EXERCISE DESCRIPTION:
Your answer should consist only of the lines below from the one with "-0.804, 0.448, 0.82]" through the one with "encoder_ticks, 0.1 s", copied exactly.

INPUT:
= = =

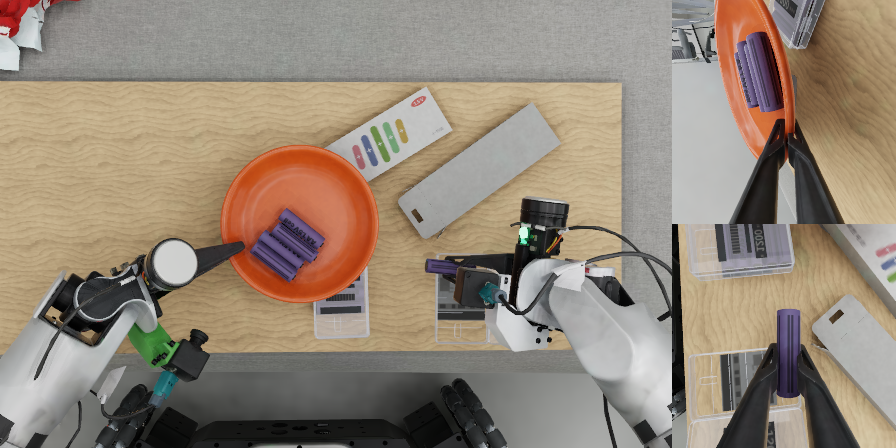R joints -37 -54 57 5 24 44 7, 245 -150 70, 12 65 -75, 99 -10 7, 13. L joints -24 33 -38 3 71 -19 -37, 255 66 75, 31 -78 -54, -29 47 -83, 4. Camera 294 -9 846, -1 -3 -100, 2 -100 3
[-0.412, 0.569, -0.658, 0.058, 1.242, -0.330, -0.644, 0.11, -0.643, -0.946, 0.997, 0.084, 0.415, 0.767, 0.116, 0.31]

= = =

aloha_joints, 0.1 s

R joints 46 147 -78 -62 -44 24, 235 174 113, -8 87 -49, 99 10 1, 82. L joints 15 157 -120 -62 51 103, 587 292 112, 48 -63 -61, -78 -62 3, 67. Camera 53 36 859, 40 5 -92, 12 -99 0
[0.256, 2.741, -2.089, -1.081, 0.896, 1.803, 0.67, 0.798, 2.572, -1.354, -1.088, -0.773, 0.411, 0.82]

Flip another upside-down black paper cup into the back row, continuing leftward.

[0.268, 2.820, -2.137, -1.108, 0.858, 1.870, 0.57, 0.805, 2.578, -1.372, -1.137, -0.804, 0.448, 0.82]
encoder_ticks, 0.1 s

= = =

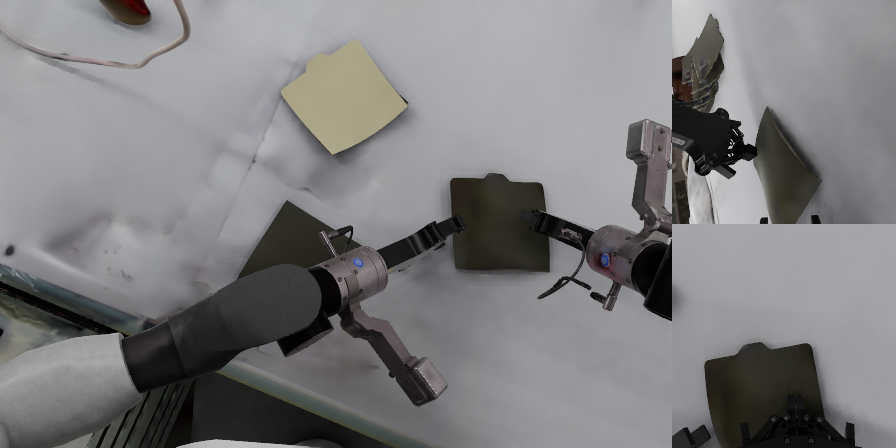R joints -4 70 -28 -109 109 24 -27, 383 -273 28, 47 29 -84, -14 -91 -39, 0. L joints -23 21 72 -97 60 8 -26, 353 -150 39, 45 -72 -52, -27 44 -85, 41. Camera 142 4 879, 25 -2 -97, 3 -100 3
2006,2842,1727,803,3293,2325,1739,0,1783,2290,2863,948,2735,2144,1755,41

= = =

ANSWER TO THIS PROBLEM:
[0.268, 2.820, -2.137, -1.108, 0.858, 1.870, 0.57, 0.805, 2.578, -1.372, -1.137, -0.804, 0.448, 0.82]
encoder_ticks, 0.1 s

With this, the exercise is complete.